She adds that provision maps are what staff use to plan support for children with SEND.

‘That may not be a map in the traditional sense, but it is still thinking about how to map out the process and the child.’

More literally, staff also refer to the map of the setting when making the most of the space available. ‘We use maps to assess in our own head how the setting is used, where the main areas are, where children are going, what they are using, and what isn't being used,’ Godfrey says. ‘That helps us understand both the workings of the space and the workings of the child.’
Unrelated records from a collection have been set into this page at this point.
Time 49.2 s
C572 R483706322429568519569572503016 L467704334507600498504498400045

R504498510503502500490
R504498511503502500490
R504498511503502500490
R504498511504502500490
CASE STUDY: St Leonard's Primary School in Stafford

‘We always go out on walks in the local area, but in order to give a more geographical focus, we decided to look for specific landmarks that the children were interested in and wanted to talk about,’ explains EYFS leader James Gray. ‘They picked out things they might not have seen before, or things they knew about, like one child whose dad was a gas engineer, so he knew a lot about the gas boxes we saw.’

The Reception class, which is part of the Early Childhood Mathematics Group, then spent time back in class discussing the landmarks using photographs taken on the walk. Gray used six of these to create a simple map of the route, before taking the children on the walk again.

‘They were able to use positional language and find the landmarks to work out where they needed to go next,’ says Gray. ‘They did it so well, we decided to push it a bit further.’

This time, Gray created a new route, with different landmarks.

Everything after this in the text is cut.